2011年にスタートした「ヨコハマ・フットボール映画祭」。国内外の「サッカーを題材とした映画」のみを上映するこのユニークな映画祭は回を重ねるごとにその規模を拡大し、5年目の今年はついに全国展開へ。1月17、18日の新潟を皮切りに、同31日に仙台と松本で開催され、2月は11日に愛媛、14日と15日に横浜、21日に大阪、28日に福岡、3月は14日に札幌での開催が予定されている。

今回、『ユルネバ〜キミはひとりじゃない〜』とともに、ヨコハマ・フットボール映画祭史上初のオリジナルストーリーによる実写の邦画新作として上映ラインナップに加わった『ガンバレとかうるせぇ』の佐藤快磨監督と、主演の堀春菜さんに同作の魅力、思いを語ってもらった。

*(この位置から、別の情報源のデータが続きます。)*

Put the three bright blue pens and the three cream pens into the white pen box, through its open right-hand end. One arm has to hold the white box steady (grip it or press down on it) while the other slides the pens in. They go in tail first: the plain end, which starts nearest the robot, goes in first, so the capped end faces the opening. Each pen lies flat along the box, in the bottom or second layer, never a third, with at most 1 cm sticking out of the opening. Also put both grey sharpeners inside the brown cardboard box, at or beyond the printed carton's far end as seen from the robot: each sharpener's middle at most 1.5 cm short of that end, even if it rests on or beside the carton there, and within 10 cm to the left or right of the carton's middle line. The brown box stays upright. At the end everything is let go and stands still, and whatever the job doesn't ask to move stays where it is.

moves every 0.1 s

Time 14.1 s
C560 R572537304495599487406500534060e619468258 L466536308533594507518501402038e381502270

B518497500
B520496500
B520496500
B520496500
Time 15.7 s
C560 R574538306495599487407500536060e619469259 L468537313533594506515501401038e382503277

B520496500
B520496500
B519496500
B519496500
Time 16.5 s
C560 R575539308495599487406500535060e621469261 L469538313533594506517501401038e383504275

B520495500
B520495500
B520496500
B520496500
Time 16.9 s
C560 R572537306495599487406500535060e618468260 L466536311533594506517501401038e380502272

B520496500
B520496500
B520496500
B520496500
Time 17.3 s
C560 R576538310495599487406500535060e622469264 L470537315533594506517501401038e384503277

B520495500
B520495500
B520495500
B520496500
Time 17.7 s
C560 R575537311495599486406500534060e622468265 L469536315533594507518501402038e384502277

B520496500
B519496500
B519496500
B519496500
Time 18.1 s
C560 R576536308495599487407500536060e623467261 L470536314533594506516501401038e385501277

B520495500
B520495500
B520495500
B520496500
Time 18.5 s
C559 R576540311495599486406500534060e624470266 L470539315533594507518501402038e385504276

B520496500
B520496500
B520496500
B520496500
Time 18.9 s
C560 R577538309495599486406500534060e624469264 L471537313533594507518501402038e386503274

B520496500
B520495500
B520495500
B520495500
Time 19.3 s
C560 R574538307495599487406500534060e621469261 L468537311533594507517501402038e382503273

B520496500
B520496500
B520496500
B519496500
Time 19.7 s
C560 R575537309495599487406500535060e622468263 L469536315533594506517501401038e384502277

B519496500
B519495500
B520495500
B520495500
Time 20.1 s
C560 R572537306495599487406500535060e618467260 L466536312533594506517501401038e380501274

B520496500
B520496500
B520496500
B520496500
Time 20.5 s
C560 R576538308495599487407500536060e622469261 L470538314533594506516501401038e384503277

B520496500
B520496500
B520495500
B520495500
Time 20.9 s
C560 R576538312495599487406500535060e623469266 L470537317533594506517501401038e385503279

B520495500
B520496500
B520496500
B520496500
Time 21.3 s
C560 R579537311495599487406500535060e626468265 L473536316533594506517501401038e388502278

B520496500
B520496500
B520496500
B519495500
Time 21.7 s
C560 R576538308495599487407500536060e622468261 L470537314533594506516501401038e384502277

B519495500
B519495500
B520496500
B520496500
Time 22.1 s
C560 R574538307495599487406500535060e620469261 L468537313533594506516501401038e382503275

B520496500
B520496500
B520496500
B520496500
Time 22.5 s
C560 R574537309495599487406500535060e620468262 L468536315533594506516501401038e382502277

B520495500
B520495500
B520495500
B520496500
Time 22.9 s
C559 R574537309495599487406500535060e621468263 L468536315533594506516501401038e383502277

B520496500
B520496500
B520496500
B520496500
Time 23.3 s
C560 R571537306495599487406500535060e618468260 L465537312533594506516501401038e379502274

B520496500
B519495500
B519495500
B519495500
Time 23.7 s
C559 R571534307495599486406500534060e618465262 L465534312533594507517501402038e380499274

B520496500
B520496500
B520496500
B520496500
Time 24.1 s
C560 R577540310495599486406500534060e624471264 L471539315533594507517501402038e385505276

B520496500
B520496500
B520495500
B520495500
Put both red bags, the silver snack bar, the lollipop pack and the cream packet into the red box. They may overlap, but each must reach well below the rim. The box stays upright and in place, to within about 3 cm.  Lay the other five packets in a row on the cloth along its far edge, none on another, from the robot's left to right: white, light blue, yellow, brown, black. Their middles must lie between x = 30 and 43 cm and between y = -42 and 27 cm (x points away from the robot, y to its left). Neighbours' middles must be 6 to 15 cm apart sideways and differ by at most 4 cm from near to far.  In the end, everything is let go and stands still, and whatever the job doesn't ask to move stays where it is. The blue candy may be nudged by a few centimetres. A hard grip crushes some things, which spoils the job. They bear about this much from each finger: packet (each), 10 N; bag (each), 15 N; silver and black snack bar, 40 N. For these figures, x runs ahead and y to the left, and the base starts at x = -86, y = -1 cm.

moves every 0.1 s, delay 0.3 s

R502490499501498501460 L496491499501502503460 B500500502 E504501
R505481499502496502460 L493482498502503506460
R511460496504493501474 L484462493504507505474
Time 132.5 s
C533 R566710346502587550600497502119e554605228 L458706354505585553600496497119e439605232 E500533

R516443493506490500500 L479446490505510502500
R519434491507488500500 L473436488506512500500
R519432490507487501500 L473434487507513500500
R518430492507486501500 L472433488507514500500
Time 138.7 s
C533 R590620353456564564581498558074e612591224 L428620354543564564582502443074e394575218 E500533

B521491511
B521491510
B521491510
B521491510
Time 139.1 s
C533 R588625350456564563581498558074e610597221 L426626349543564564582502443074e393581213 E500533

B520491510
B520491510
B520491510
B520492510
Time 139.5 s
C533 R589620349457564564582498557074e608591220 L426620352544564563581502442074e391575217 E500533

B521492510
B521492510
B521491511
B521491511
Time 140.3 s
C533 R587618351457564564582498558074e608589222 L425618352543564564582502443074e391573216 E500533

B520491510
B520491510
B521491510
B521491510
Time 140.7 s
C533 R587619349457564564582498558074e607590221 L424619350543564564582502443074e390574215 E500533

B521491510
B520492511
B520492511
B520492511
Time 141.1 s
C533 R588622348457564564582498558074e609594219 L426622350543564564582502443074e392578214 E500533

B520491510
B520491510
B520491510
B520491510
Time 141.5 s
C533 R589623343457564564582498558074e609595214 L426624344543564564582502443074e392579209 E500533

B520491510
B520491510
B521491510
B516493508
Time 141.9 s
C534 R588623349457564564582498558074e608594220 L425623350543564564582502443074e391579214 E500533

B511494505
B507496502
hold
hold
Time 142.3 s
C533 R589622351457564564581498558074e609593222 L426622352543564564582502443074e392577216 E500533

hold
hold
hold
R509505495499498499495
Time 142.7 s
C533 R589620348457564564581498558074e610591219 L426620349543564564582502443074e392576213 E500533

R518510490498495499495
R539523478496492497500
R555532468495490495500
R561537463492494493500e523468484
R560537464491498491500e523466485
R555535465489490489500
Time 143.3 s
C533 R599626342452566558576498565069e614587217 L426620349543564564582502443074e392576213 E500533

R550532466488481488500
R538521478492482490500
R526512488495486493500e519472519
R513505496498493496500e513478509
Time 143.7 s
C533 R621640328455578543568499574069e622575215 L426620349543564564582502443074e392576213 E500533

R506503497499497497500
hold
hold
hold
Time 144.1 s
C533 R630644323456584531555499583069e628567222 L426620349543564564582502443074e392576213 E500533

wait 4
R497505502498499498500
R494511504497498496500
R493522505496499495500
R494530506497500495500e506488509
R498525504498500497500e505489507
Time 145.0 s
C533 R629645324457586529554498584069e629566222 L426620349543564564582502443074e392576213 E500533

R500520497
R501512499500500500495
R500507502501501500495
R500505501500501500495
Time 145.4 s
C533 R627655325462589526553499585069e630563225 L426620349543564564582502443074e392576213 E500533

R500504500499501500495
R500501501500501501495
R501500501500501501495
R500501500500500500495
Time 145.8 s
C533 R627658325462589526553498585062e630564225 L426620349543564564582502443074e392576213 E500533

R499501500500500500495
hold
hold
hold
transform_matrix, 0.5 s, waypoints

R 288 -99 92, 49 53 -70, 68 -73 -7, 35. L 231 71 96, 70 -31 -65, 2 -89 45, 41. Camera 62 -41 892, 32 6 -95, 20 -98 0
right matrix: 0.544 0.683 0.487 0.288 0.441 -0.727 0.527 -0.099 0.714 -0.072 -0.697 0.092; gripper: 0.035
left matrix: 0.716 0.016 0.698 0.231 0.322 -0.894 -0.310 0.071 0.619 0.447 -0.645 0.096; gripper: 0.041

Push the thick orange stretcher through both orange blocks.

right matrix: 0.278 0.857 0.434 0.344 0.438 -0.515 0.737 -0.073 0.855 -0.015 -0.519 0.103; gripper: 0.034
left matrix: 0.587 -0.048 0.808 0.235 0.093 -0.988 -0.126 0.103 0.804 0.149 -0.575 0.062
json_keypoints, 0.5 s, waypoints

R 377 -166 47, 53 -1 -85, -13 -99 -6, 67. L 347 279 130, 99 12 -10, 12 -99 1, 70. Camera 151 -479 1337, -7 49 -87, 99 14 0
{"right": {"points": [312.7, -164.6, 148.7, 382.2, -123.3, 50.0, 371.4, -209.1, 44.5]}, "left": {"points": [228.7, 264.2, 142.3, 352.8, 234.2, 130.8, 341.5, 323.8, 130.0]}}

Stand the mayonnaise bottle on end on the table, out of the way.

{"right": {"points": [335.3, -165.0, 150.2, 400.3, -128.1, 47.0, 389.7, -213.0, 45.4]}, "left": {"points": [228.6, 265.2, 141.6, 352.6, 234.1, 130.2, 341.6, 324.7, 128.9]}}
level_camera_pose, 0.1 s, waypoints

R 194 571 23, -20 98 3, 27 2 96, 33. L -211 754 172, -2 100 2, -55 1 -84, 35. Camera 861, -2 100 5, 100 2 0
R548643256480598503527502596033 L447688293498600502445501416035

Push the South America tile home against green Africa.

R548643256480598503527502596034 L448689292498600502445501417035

女子マネージャーは報われない!リアルな部活映画とは?

『ガンバレとかうるせぇ』の佐藤快麿監督(左)と主演の堀春菜さん(右)
『ガンバレとかうるせぇ』の佐藤快麿監督(左)と主演の堀春菜さん(右)

――まずは佐藤監督にうかがいます。この作品を作ろうと思ったきっかけを教えていただけますか。

佐藤「僕の中で『サッカー映画を撮りたい』という思いが、映画に携わり始めた4年前からずっとあって、映画学校を卒業して自主制作の形で最初に長編映画を撮りたいと考えていたので、今回の作品はすごく自然な流れでした」

――部活というテーマで「さわやかさ」以上に「厳しさ」というかシビアな面がクローズアップされていますね。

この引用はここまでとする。